RTE and the National Lottery could not make the set of Winning Streak accessible for a disabled participant to play the various games. Derek Mooney did the things that she couldn’t do. Equal Status Act how are you!
That is my abiding memory of Saturday night telly – after I got over the shock of seeing a disabled person on the television that is – not talking about their disability. Pity they had to buy a scratch card to do so. In fact it is not the first time I have seen someone with a disability on Winning Streak – maybe that’s how all disabled people are supposed to get on television if they are not starring in People in Need.


But did they win?
Money and a car they couldn’t drive…
Oh God, the irony.
The unpalatable truth is that RTE were probably fully compliant with the Equal Status Acts, which set the bar pretty low. The Acts require service providers to provide ‘reasonable accommodations’ at ‘nominal cost’. Anything which requires more than nominal cost is not required under these Acts. A barrister advised me that the legal interpretation of ‘nominal’ is ‘no cost’!
Wouldn’t it be nice if the Act was updated to match the UK legislation which requires service providers to do anything which is not a ‘disproportionate burden’.
I wonder if RTE met the requirements of S.26 of the Disability Act 2005 which requires them to provide services to people with disabilities in a mainstream manner?
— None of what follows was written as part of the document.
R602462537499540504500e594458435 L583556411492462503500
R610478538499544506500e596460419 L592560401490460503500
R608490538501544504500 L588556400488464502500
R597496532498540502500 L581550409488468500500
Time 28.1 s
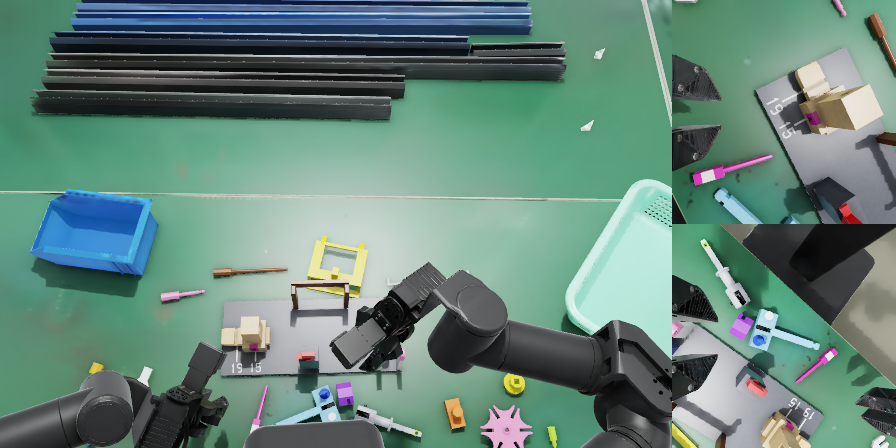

I’ve recently had cause to be looking over legislation in the area and it seems that the Incitement to Hatred Act doesn’t explicitly cover disability oddly enough. Perhaps the view of the Oireachtas at the time was simply that no one would stoop so low and that the court public opinion would take of it were it to occur, but it seems that some journalists have learned nothing from the Mary Ellen Synon case. Still it strikes me as strange.
One should also remember Dan that if Incitement to Hatred Act did cover disability – disabled people would have to be affected by whatever the incident is. The conjugation of a verb or adjective is not that – as someone who has about 18 years experience of writing, and advocating on behalf of discriminated groups (never mind actually being one!), I have quickly learnt when someone is offensive and when they aren’t. Mary Ellen Synon definitely was and not just to disabled people. Your canoe that you are paddling has a rather large hole in it.
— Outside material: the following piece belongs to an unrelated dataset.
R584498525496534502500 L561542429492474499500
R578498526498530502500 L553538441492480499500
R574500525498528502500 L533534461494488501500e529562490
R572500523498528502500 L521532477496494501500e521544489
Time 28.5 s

Conjugating verbs, modifying adjectives and casting about with nouns is all about language and the Act was intended to cover language and actions. I was just noting that it struck me as strange that disability wasn’t included in the Act when it was drafted but there may have been problems with defining the scope at the time. I think it is in the hands of the state to take the case not an affected individual, I’m open to correction on that.
Fact is Mary Ellen Synon made it her stock in trade to be offensive and thankfully wasn’t able to get off the hook with some defense about journalist privilege or that she was wonderfully kind to the world outside of her column. The latter which might be viewed as the totality argument or the Charlie Haughey defense as some might term it which consists of saying ‘sure didn’t X do great things for the country/group Y and what does it matter if they did some other thing that is illegal/wrong/offensive’ is not one that stands up to any real scrutiny. But it comes out a lot in Irish life for reasons that escape me.
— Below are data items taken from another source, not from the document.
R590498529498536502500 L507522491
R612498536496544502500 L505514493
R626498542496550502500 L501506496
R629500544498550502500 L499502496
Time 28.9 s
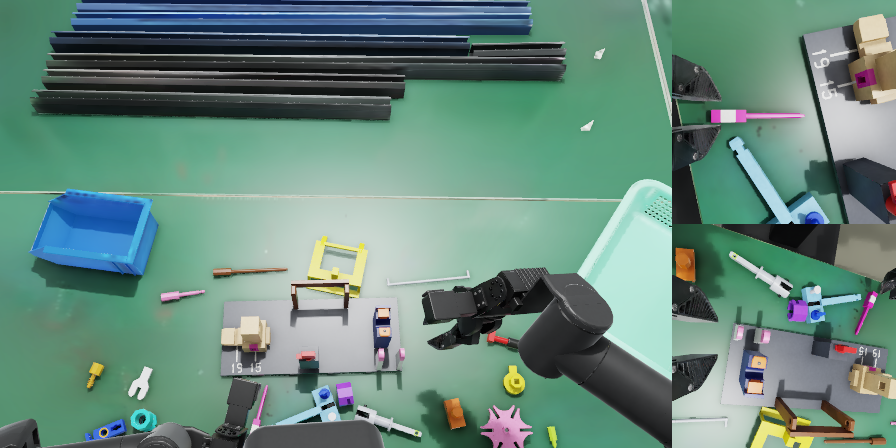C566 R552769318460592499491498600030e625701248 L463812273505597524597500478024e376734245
Taking the point “I have quickly learnt when someone is offensive and when they aren’t.” I think the key aspect was that it was what MES said, or rather wrote, that was being responded to initially and it was her trenchant defense of it (indeed to the point of disowning the apology that the Sindo put together) that drew people to make judgments about her as a person. When all people had to go on is the text then what other reasonable approach was there for them to take? She had friends or colleagues who may have know a different person than that which came out through the writing and who sought to come to her defense (Myers leapt in there for a while if I recall) but at the end of the day all that people had available to learn from was what she wrote. I’m sure you learnt that that she was offensive based on what she wrote, and why shouldn’t you have taken that view?